Chris Wendt graduated as Diplom-Informatiker from the University of Hamburg, Germany, and subsequently spent a decade on software internationalization for a multitude of Microsoft products, including Windows, Internet Explorer, MSN and Bing – bringing these products to market with equal functionality worldwide. Since 2005 he is leading the program management team for Microsoft’s Machine Translation development, responsible for Microsoft Translator services, including Bing Translator, Skype Translator, the Translator API and Microsoft’s self-service MT customization system, the Translator Hub. Chris is responsible for the design of these products, connecting Microsoft’s research activities with its practical use in services and applications That includes Microsoft’s own applications, but more importantly third party applications and enterprise use. Chris’ goal in life is breaking down language barriers between the humans inhabiting earth. He believes it’ll take us a while to get there, but that we are moving in the right direction. Slowly, but occasionally moving a bit faster. We are right in the middle of one of these occasions. He is based at Microsoft headquarters in Redmond, Washington, USA.
Friday, September 22, Morning
Controlled Language helps you improve comprehensibility and translation quality
Tetsuzo Nakamura (JTCA / electrosuisse japan)
I suggest that you use Controlled Language techniques to improve comprehensibility and translation quality of your documents. Controlled Language has long survived, but seems not to have become the center of writing guidelines all through the ages. It is true that some Controlled Language expressions may sound unnatural to native speakers; though, its idea is better and more long-sighted for ICT age (In particular, Controlled Language techniques surely help English become a real “lingua franca”). I will show you effects and possibilities of Controlled Language as follows.
First, you may want to know the differences between Controlled Language and Technical Writing, which has long been believed to be the best writing guideline.
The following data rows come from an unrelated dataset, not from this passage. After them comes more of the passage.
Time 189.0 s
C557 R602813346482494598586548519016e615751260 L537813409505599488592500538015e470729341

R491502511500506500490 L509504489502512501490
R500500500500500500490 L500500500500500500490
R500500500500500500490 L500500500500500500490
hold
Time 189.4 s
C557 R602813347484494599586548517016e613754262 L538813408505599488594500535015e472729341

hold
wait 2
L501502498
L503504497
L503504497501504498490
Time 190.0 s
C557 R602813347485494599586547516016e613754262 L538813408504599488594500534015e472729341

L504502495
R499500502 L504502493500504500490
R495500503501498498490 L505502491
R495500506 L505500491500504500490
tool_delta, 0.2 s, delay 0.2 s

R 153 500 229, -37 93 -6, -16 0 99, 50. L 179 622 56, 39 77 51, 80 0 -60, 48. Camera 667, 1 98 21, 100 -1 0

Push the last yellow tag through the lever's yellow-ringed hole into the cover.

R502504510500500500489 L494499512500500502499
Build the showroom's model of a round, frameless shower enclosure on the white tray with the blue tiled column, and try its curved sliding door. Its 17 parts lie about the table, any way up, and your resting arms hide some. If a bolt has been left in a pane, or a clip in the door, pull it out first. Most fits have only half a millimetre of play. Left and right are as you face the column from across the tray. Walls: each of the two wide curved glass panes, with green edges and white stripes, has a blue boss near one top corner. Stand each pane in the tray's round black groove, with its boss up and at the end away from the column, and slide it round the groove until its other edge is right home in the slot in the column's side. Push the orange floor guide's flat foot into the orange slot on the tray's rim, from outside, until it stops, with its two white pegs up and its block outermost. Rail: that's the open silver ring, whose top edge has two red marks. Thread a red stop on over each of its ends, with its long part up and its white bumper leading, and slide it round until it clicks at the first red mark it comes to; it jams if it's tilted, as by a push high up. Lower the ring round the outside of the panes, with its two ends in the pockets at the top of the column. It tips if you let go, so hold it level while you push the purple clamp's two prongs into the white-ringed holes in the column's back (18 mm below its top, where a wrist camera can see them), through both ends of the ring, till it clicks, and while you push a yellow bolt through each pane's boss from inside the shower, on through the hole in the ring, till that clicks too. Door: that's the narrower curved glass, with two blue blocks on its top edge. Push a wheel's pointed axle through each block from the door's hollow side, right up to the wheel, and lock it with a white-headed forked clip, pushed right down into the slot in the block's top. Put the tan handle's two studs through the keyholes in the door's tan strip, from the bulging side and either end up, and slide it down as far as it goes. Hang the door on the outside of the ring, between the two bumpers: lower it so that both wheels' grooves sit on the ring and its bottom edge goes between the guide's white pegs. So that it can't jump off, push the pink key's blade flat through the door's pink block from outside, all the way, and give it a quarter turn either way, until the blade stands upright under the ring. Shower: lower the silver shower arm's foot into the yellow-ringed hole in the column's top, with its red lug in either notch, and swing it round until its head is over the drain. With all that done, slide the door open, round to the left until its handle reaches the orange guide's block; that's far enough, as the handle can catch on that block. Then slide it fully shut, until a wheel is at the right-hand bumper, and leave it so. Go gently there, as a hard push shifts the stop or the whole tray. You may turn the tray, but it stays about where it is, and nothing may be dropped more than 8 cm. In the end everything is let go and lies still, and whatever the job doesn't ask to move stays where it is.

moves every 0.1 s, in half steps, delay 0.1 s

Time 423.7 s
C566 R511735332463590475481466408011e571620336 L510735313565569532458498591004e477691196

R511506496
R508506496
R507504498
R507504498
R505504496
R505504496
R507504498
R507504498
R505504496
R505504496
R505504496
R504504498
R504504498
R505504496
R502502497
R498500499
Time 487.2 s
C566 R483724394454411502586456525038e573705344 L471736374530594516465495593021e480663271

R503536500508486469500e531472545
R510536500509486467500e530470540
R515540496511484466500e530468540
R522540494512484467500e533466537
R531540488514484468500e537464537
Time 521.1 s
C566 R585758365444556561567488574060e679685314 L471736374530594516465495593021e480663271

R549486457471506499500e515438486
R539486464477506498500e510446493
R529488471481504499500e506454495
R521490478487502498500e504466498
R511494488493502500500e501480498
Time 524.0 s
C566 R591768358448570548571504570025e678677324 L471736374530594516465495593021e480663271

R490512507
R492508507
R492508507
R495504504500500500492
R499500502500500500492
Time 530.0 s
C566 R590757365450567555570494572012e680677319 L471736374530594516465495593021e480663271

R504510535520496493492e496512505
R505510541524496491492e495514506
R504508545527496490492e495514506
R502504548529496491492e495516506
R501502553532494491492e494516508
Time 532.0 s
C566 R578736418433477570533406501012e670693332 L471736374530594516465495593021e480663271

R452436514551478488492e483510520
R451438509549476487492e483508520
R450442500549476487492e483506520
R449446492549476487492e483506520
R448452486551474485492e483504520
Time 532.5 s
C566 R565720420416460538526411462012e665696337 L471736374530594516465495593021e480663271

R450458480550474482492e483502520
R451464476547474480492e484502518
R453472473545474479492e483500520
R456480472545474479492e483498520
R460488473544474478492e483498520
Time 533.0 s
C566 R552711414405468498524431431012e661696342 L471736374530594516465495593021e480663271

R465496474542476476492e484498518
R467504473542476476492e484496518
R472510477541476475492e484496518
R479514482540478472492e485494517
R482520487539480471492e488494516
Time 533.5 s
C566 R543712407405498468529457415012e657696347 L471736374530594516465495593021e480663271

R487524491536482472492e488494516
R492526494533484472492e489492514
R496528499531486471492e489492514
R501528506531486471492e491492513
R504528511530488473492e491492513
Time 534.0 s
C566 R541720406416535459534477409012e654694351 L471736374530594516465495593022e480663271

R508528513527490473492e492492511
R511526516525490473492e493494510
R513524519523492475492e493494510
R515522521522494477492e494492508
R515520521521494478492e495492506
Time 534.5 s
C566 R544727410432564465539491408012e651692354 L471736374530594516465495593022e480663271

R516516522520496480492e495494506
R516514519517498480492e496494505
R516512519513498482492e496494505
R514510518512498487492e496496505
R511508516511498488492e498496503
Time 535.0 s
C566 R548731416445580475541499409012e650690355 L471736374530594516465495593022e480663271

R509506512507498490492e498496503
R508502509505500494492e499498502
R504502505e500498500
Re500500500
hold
They are similar to each other; however, Technical Writing cannot improve comprehensibility among the international audience. I will make the comparison between them and show you the differences.
Next, you may want to know the types of Controlled Languages in English—Controlled English. There are several varieties of Controlled English available in the transatlantic hemisphere such as ASD-STE100 Simplified Technical English which was originally developed for the European aerospace industry, the Global English Style Guide from SAS, an American business solution company, and Rule-Based Writing that was developed by tekom, the largest Technical Communication organization in Europe. The concepts of these three are similar to each other in terms of English grammar, but they differ from each other regarding their purpose and mission. I will compare their methodologies and show you which Controlled English is best suited to you.
Lastly, you may want to know Controlled Language in other languages. I will show you my “Plain and Logical Japanese 77 rules”—Controlled Japanese and extend its rules to English writing. Many of the rules are applicable to English writing; it is possible to create common rules in languages.
Tetsuzo Nakamura is a Technical Communicator with diverse knowledge and experiences both in technical communication and advertisement over 35 years. He worked for Yamaha for 30 years and quit it to pursue his career as a TC specialist. Since then he has played a central role in Japan Technical Communicators Association (JTCA) as a lecturer and continues to improve English document quality for Japanese manufacturers.